What are the places that have informed who you are and who you are becoming? What soils do you come from? I’d love to know!
That’s all I’ve got this week. Thanks, as always, for coming along with me on this ride. I’m so glad we can stumble through all this together, and I’ll try to write again soon.
Yours,
Jeff
I am from libraries
From blueberries and sugar
I am from the fifteen homes in the same number of years
Changing views and warm-breath furnaces
I am from spruce tree needles
Scattered on a soft forest floor where I play
I am from silence and new schools
Often the smallest and always the newest
I’m from innuendo and assumption
And “take care of your brother” or “that’s private”

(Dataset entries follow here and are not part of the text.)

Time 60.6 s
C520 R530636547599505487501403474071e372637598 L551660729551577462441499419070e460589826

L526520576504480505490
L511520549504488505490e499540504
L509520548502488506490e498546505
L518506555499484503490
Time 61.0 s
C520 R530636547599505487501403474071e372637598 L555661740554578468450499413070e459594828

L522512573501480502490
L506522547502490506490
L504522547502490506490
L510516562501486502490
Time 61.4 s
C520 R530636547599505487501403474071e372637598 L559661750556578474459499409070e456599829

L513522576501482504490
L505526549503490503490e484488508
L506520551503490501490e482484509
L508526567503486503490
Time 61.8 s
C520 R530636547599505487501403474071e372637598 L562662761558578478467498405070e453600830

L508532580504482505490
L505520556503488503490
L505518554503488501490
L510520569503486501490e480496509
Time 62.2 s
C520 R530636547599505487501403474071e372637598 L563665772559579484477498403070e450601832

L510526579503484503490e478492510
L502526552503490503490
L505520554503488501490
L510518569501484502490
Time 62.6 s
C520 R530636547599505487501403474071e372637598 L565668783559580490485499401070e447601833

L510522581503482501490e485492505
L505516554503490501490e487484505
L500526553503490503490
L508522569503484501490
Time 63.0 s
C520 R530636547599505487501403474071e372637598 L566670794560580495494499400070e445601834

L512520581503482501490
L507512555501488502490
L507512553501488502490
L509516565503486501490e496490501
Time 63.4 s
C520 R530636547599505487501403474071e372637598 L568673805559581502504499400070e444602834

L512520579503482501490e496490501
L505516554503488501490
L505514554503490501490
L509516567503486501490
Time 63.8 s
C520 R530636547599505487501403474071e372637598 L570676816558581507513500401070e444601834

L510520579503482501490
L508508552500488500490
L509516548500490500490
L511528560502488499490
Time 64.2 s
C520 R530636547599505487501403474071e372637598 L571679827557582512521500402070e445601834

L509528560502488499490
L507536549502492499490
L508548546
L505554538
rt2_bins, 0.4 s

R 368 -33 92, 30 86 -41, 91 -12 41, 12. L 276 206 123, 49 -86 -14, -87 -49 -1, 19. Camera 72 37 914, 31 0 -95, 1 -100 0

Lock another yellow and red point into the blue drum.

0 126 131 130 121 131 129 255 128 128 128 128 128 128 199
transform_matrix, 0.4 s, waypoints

From my friend’s mother Margaret who shared warm hugs
And from Peg who listened and taught me to bake bread and sew
I’m from lapsed Catholics, suspicious of faith
From Narnia and church services alone at thirteen
I’m from Montreal and hopeful Winnipeg immigrants
Pyrogies and halvah treats
From a family that didn’t tell it’s stories to the children
Did they think we didn’t want to know?
History lost in a generation
Mementos donated to thrift stores
My family story feels like it starts with me
My home soil doesn't grow much. Tumbleweeds and mesquite and long, tough grass. It's a land of resilience and hard, dry, lifeless dirt. The kind that blows around and gets in your ears and eyes and lungs. The soil turned deadly in the Dust Bowl, my family among them, and it was a place of emptiness for me too. Grateful for what it taught me, but I've also dug up those roots to carry them with me across the country, never stopping for too long because I haven't found a safe place to plant them.